Несколько бесконечных мгновений Лайам смотрел на демона, на его молочно-белую морду, на кривые сверкающие рога. Аспатрия что-то говорила чудовищу, но что – Лайам не слышал.

«Мастер!»

Он с огромным усилием закрыл глаза и тут же открыл. И увидел стражника, идущего по коридору. Тот молча приближался к нему с обнаженным мечом в руке.

– Эй! – крикнул Лайам. – Эй! Иди сюда! Стой!

«Дело сделано, мастер», – сообщил Фануил.

Не проронив ни слова, стражник прошествовал мимо. Глухой шлем с закрытым забралом тускло блеснул, меч, отразив свет, идущий из камеры, сверкнул серебром.

– Не ходи туда, дурень! – крикнул Лайам. Стражник исчез за углом.

«Дело сделано, – повторил Фануил. – Люди спят. Демон в ловушке».

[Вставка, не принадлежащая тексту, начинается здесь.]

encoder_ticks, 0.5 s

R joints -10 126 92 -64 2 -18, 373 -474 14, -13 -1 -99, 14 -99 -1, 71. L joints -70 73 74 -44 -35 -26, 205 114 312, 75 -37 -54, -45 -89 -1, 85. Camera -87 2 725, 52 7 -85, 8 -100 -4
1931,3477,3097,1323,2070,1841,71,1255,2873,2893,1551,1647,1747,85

Лайам, внезапно обессилев, стал сползать по двери на пол, и только прутья решетки, за которые он ухватился, помогли ему устоять.

«Дай мне взглянуть».

Теперь он смотрел на все под углом, вероятно, с какого-то подобия этажерки. Ведьма и граф лежали на полу, Райс – справа от пентаграммы, Аспатрия – слева. Между ними стоял демон, грозя Лайаму (а точней – Фануилу) трехпалыми лапами. Он разинул пасть и испустил вой, раскатившийся по всему подземелью.

«Ты уверен, что пентаграмма его удержит?»

«Да, мастер».

Демон вдруг насторожил уши, высунул черный язык, словно пробуя воздух на вкус, и стал медленно поворачивать голову. Один рог чудовища сорвал светильник с крюка, второй высек из потолка искры.

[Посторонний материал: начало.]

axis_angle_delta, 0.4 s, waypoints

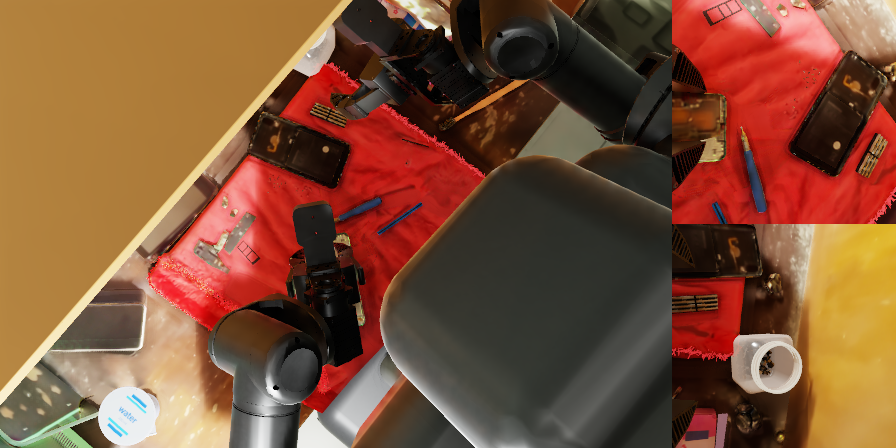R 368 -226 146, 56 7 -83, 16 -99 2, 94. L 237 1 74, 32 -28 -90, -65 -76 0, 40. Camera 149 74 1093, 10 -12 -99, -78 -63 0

На пороге камеры стоял стражник с серебряным клинком в руке, и Лайам испустил предостерегающий вопль, к которому примешалась радость. Он узнал меч и узнал человека, неторопливо спускавшегося по ступенькам.

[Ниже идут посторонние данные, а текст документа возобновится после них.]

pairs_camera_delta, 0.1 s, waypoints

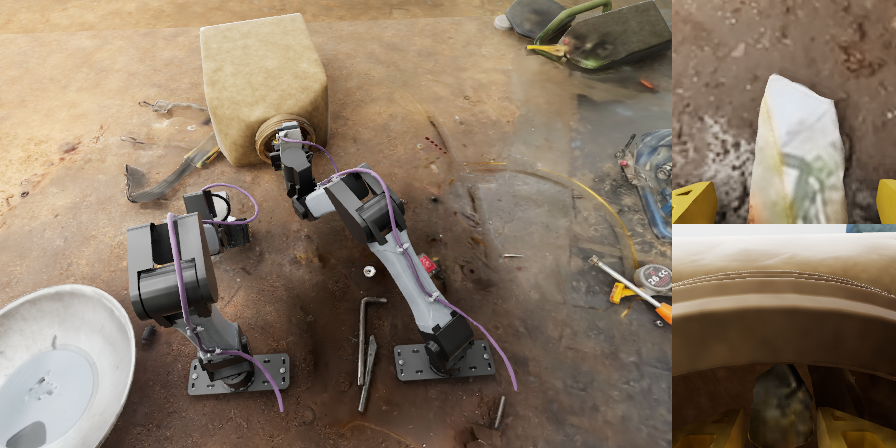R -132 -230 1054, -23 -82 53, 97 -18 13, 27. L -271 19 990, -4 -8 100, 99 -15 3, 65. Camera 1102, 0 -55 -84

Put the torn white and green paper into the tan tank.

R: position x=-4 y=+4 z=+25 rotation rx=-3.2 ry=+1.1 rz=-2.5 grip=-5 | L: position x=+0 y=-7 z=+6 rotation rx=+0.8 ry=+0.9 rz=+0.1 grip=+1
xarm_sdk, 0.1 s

Незримые прутья решетки вжались в лицо Лайама, он закричал, надеясь, что голос его долетит до ушей храбреца:

– Милорд, не спешите! Примерьтесь точней! Тварь не может выйти из круга!

Но герцог не стал тратить времени на подготовку, он сделал замах, и меч, описав в воздухе сверкающую дугу, перерубил трехпалую лапу. Та стукнулась об пол и осталась лежать, не источая ни капли крови. Демон поднял морду и взвыл. Веспасиан опять размахнулся и вонзил клинок в косматую в грудь демона. Тварь пошатнулась, словно бы оступившись, потом выпрямилась, мгновение постояла недвижно и рухнула наземь.

– Ха! Получилось! – воскликнул Лайам.

Ему отчаянно захотелось броситься к герцогу, хлопнуть его по плечу, пожать ему руку или как-то иначе выказать свой восторг. – Ха!

Он вцепился в прутья решетки и с радостным воплем затряс их.

Светильник, зацепившийся за рог твари, не только не угас, но разгорелся сильнее. Герцог снял шлем, и Лайам затих, увидев, насколько он мрачен. Веспасиан быстро осмотрел камеру, скользнул взглядом по Фануилу, по туше демона, по скорченной фигурке Аспатрии. Он словно бы что-то искал. Наконец, глаза его, дрогнув, остановились на черном от крови кинжале, зажатом в руке Райса. Опустившись на колени, Веспасиан стал разжимать пальцы спящего.

«Фануил, немедленно уходи!» – приказал Лайам.

«Что происходит, мастер?»

Коротким умелым ударом герцог перерезал родичу глотку и прямо через пентаграмму потянулся к Аспатрии.

«Уходи! – Лайам вдруг вспомнил, что Фануил ничего здесь не видит и потому беспомощен, словно слепой щенок. Он, растерявшись, сморгнул, но этого мига хватило, чтобы обмен зрениями состоялся. – Уходи! Быстро! В трубу!»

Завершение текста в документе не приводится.